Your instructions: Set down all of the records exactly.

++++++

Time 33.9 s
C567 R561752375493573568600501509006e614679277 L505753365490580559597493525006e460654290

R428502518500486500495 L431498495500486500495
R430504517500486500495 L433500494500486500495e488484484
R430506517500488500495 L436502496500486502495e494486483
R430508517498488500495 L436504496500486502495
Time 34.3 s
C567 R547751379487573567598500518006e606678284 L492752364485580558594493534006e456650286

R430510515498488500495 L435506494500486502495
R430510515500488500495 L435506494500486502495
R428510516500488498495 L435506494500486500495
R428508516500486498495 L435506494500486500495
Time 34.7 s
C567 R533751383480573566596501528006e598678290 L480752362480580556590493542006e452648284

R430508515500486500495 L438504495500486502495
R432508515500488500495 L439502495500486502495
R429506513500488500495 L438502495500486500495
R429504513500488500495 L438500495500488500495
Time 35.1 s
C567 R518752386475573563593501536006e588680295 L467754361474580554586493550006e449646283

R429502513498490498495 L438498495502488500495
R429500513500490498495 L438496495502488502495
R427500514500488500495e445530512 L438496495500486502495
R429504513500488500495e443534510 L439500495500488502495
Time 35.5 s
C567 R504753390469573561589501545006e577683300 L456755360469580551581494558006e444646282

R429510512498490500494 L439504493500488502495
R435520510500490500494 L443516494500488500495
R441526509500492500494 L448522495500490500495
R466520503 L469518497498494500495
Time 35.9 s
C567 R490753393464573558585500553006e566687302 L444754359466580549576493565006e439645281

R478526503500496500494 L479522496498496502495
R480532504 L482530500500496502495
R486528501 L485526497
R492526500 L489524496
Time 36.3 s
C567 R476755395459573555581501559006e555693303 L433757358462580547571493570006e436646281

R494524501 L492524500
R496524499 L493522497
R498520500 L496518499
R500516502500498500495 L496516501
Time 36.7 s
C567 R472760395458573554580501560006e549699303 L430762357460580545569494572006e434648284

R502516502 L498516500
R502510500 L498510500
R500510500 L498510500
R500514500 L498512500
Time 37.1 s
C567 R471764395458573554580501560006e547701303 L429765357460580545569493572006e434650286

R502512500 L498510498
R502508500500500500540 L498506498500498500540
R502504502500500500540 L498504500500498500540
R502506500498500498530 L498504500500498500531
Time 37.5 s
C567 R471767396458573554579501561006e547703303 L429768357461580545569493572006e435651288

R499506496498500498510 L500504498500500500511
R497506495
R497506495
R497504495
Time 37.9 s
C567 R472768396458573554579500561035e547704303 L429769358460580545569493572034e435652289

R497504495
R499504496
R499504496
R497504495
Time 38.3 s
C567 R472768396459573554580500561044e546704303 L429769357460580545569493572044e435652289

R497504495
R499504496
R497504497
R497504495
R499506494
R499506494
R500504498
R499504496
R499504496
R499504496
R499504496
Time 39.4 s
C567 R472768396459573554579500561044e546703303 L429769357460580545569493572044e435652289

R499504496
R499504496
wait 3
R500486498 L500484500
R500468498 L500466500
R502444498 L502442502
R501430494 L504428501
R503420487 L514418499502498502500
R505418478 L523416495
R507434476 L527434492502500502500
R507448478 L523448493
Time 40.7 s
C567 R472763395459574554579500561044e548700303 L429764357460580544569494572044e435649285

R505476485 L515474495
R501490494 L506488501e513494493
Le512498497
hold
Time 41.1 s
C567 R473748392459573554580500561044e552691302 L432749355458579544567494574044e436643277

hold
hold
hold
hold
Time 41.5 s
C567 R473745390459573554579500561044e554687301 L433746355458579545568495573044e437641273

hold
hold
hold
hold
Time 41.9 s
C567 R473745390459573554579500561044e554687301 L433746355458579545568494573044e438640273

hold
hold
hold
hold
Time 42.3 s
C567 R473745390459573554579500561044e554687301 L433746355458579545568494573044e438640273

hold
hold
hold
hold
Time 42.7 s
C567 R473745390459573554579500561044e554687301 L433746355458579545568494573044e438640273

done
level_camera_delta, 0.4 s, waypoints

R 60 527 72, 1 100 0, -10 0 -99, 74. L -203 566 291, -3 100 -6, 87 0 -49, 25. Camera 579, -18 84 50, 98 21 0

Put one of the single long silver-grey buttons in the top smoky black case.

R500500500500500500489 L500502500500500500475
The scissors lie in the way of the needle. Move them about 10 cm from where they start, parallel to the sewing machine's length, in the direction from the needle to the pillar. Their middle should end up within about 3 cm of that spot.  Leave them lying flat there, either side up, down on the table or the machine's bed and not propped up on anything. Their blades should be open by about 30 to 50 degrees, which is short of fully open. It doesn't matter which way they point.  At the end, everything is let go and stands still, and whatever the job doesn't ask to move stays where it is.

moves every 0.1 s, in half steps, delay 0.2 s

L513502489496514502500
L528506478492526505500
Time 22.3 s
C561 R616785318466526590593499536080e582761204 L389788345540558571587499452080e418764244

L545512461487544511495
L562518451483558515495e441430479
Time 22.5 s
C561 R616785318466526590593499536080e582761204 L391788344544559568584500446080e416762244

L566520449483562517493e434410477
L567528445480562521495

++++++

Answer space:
Time 33.9 s
C567 R561752375493573568600501509006e614679277 L505753365490580559597493525006e460654290

R428502518500486500495 L431498495500486500495
R430504517500486500495 L433500494500486500495e488484484
R430506517500488500495 L436502496500486502495e494486483
R430508517498488500495 L436504496500486502495
Time 34.3 s
C567 R547751379487573567598500518006e606678284 L492752364485580558594493534006e456650286

R430510515498488500495 L435506494500486502495
R430510515500488500495 L435506494500486502495
R428510516500488498495 L435506494500486500495
R428508516500486498495 L435506494500486500495
Time 34.7 s
C567 R533751383480573566596501528006e598678290 L480752362480580556590493542006e452648284

R430508515500486500495 L438504495500486502495
R432508515500488500495 L439502495500486502495
R429506513500488500495 L438502495500486500495
R429504513500488500495 L438500495500488500495
Time 35.1 s
C567 R518752386475573563593501536006e588680295 L467754361474580554586493550006e449646283

R429502513498490498495 L438498495502488500495
R429500513500490498495 L438496495502488502495
R427500514500488500495e445530512 L438496495500486502495
R429504513500488500495e443534510 L439500495500488502495
Time 35.5 s
C567 R504753390469573561589501545006e577683300 L456755360469580551581494558006e444646282

R429510512498490500494 L439504493500488502495
R435520510500490500494 L443516494500488500495
R441526509500492500494 L448522495500490500495
R466520503 L469518497498494500495
Time 35.9 s
C567 R490753393464573558585500553006e566687302 L444754359466580549576493565006e439645281

R478526503500496500494 L479522496498496502495
R480532504 L482530500500496502495
R486528501 L485526497
R492526500 L489524496
Time 36.3 s
C567 R476755395459573555581501559006e555693303 L433757358462580547571493570006e436646281

R494524501 L492524500
R496524499 L493522497
R498520500 L496518499
R500516502500498500495 L496516501
Time 36.7 s
C567 R472760395458573554580501560006e549699303 L430762357460580545569494572006e434648284

R502516502 L498516500
R502510500 L498510500
R500510500 L498510500
R500514500 L498512500
Time 37.1 s
C567 R471764395458573554580501560006e547701303 L429765357460580545569493572006e434650286

R502512500 L498510498
R502508500500500500540 L498506498500498500540
R502504502500500500540 L498504500500498500540
R502506500498500498530 L498504500500498500531
Time 37.5 s
C567 R471767396458573554579501561006e547703303 L429768357461580545569493572006e435651288

R499506496498500498510 L500504498500500500511
R497506495
R497506495
R497504495
Time 37.9 s
C567 R472768396458573554579500561035e547704303 L429769358460580545569493572034e435652289

R497504495
R499504496
R499504496
R497504495
Time 38.3 s
C567 R472768396459573554580500561044e546704303 L429769357460580545569493572044e435652289

R497504495
R499504496
R497504497
R497504495
R499506494
R499506494
R500504498
R499504496
R499504496
R499504496
R499504496
Time 39.4 s
C567 R472768396459573554579500561044e546703303 L429769357460580545569493572044e435652289

R499504496
R499504496
wait 3
R500486498 L500484500
R500468498 L500466500
R502444498 L502442502
R501430494 L504428501
R503420487 L514418499502498502500
R505418478 L523416495
R507434476 L527434492502500502500
R507448478 L523448493
Time 40.7 s
C567 R472763395459574554579500561044e548700303 L429764357460580544569494572044e435649285

R505476485 L515474495
R501490494 L506488501e513494493
Le512498497
hold
Time 41.1 s
C567 R473748392459573554580500561044e552691302 L432749355458579544567494574044e436643277

hold
hold
hold
hold
Time 41.5 s
C567 R473745390459573554579500561044e554687301 L433746355458579545568495573044e437641273

hold
hold
hold
hold
Time 41.9 s
C567 R473745390459573554579500561044e554687301 L433746355458579545568494573044e438640273

hold
hold
hold
hold
Time 42.3 s
C567 R473745390459573554579500561044e554687301 L433746355458579545568494573044e438640273

hold
hold
hold
hold
Time 42.7 s
C567 R473745390459573554579500561044e554687301 L433746355458579545568494573044e438640273

done
level_camera_delta, 0.4 s, waypoints

R 60 527 72, 1 100 0, -10 0 -99, 74. L -203 566 291, -3 100 -6, 87 0 -49, 25. Camera 579, -18 84 50, 98 21 0

Put one of the single long silver-grey buttons in the top smoky black case.

R500500500500500500489 L500502500500500500475
The scissors lie in the way of the needle. Move them about 10 cm from where they start, parallel to the sewing machine's length, in the direction from the needle to the pillar. Their middle should end up within about 3 cm of that spot.  Leave them lying flat there, either side up, down on the table or the machine's bed and not propped up on anything. Their blades should be open by about 30 to 50 degrees, which is short of fully open. It doesn't matter which way they point.  At the end, everything is let go and stands still, and whatever the job doesn't ask to move stays where it is.

moves every 0.1 s, in half steps, delay 0.2 s

L513502489496514502500
L528506478492526505500
Time 22.3 s
C561 R616785318466526590593499536080e582761204 L389788345540558571587499452080e418764244

L545512461487544511495
L562518451483558515495e441430479
Time 22.5 s
C561 R616785318466526590593499536080e582761204 L391788344544559568584500446080e416762244

L566520449483562517493e434410477
L567528445480562521495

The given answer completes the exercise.